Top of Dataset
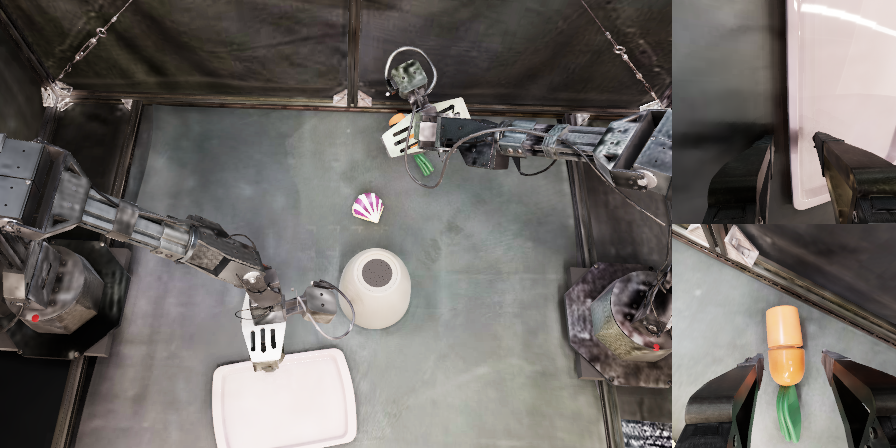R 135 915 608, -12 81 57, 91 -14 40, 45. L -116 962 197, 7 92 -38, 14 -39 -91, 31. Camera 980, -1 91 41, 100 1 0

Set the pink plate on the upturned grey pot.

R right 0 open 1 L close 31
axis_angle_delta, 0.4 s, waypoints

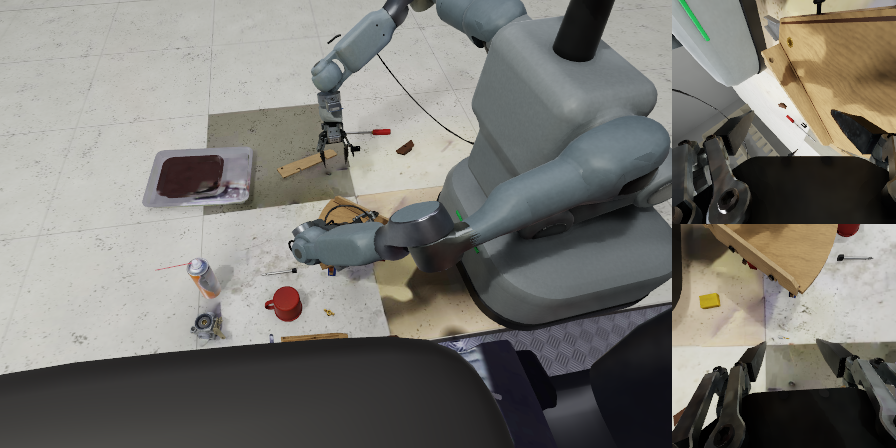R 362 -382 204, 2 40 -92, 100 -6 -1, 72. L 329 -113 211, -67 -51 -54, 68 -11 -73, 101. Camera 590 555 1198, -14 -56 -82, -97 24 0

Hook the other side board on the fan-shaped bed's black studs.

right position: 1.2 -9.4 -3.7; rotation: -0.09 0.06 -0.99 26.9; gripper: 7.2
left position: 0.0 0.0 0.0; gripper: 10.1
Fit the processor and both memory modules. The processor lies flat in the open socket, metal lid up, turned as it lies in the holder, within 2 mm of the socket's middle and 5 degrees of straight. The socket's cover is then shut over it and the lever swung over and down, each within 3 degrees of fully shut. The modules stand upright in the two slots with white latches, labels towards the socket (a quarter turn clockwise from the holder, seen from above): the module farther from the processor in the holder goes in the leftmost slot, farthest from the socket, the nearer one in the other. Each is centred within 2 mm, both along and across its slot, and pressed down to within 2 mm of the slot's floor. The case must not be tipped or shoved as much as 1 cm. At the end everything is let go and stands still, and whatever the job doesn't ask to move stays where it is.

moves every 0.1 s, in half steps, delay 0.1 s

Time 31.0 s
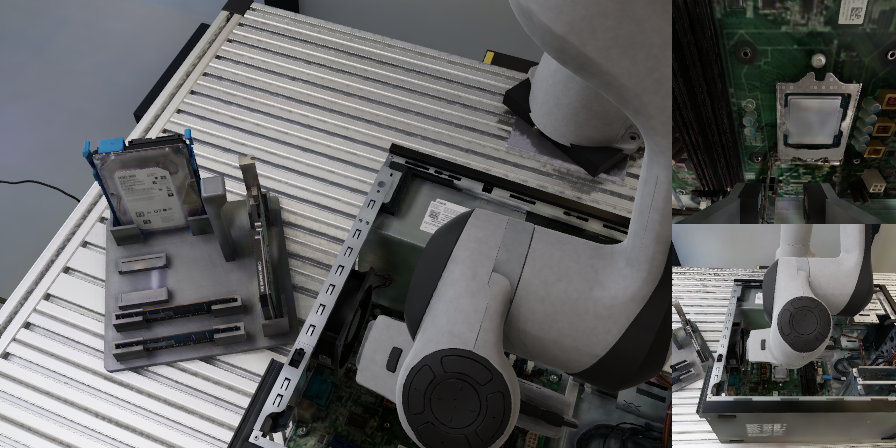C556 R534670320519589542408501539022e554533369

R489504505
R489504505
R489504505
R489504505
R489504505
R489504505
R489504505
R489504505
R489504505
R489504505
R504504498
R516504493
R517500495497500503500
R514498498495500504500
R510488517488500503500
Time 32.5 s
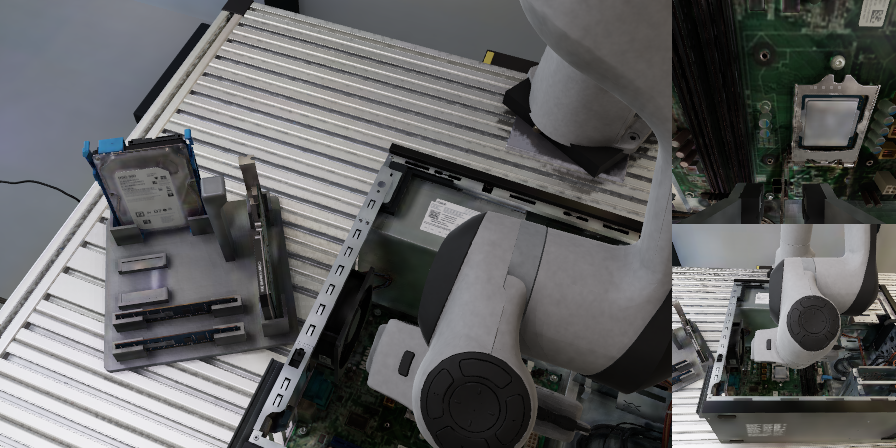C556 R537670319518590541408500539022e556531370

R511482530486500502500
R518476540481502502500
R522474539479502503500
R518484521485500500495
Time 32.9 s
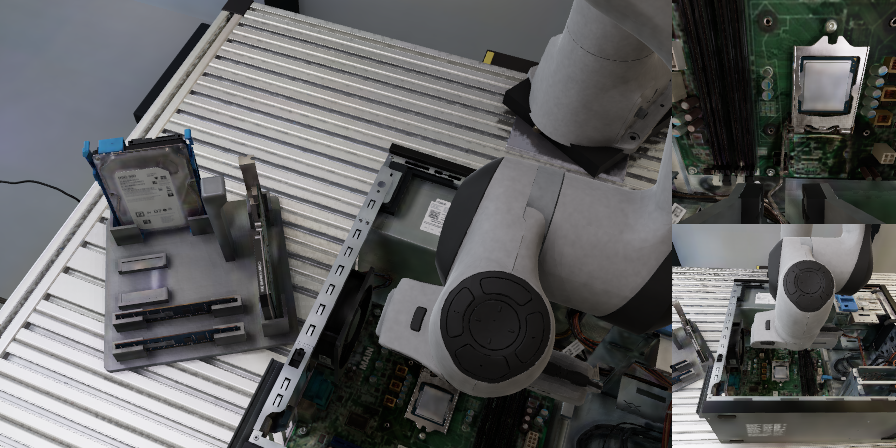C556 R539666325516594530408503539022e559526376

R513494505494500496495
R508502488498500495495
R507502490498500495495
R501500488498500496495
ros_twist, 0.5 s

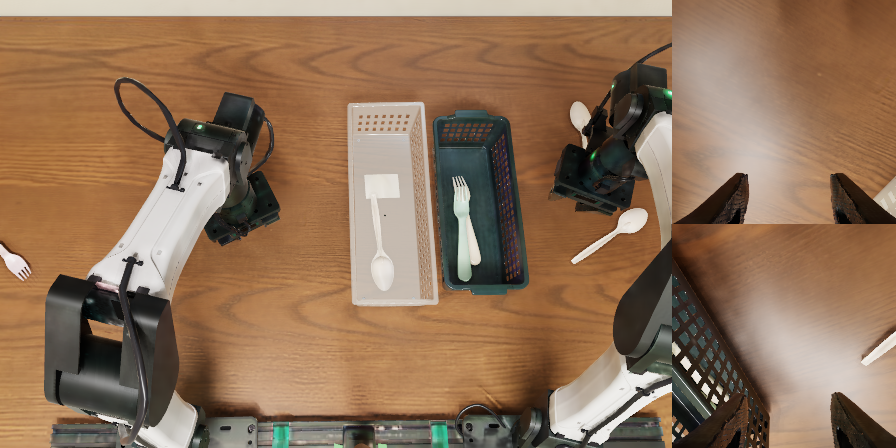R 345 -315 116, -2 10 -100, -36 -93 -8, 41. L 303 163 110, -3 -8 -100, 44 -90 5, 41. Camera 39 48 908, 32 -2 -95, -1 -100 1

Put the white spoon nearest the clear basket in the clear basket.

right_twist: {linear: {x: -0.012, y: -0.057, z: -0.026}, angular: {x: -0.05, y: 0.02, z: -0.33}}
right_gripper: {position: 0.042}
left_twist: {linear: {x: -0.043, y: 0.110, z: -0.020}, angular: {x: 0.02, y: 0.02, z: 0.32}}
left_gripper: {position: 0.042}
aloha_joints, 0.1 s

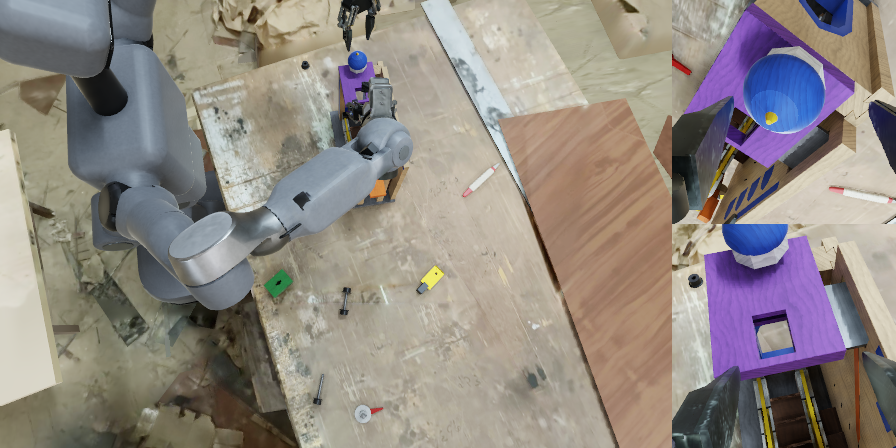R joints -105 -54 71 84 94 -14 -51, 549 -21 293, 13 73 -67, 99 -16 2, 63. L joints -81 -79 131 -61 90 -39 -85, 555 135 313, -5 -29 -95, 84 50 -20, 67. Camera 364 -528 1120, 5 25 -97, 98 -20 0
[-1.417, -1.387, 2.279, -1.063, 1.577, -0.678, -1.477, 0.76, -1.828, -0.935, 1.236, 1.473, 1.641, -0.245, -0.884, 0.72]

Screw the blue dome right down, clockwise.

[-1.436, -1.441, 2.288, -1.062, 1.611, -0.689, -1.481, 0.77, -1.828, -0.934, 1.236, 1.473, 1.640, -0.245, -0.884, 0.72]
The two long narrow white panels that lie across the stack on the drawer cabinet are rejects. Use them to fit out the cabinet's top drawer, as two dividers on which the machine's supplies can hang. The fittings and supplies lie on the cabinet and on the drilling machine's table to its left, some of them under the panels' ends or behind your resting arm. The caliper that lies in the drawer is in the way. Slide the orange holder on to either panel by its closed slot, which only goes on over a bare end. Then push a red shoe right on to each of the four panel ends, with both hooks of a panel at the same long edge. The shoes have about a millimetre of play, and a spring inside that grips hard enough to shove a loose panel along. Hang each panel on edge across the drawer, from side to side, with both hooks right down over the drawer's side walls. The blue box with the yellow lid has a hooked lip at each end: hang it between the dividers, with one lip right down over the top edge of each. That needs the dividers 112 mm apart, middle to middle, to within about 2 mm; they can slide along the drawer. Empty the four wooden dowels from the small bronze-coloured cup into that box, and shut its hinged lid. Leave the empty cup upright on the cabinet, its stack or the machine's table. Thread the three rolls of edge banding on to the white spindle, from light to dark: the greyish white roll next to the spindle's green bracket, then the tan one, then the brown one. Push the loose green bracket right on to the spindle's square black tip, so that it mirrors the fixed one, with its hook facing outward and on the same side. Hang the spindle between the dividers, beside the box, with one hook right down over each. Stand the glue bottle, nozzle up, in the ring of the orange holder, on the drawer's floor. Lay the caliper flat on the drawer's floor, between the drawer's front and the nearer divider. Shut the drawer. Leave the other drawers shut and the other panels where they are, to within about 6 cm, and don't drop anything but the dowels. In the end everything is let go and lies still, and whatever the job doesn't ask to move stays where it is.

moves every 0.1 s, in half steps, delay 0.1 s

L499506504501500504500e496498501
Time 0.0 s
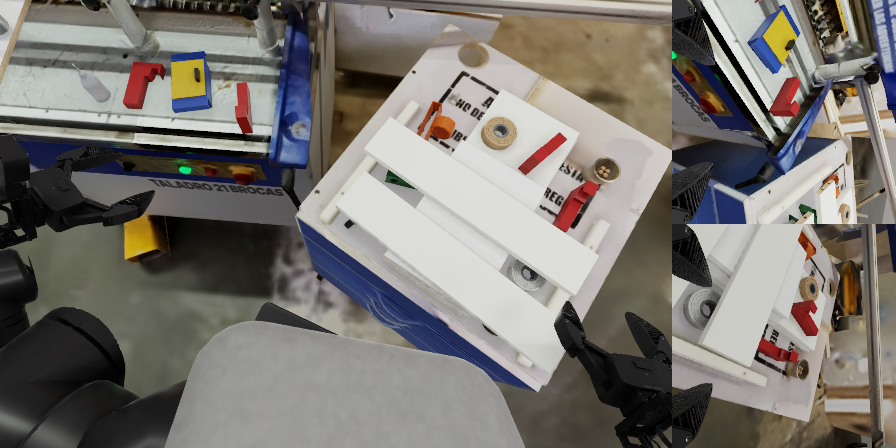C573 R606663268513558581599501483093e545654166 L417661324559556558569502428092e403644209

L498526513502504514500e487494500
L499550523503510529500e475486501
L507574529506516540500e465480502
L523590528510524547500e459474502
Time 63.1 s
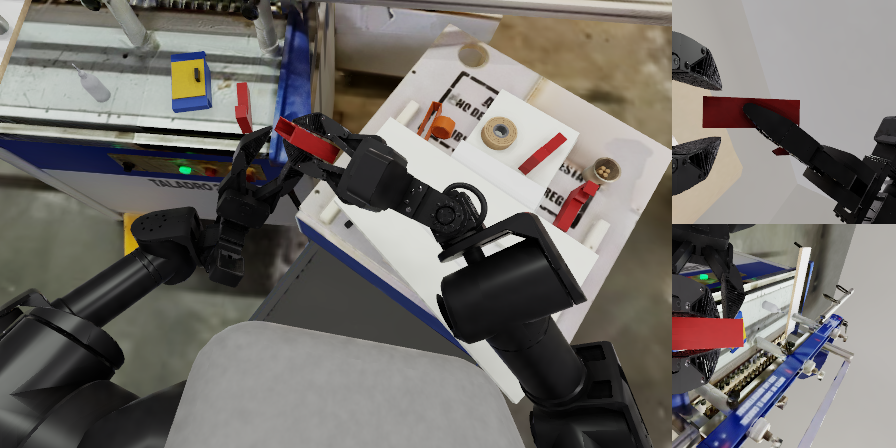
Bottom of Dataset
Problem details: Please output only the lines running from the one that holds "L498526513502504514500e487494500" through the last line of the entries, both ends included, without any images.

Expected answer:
L498526513502504514500e487494500
L499550523503510529500e475486501
L507574529506516540500e465480502
L523590528510524547500e459474502
Time 63.1 s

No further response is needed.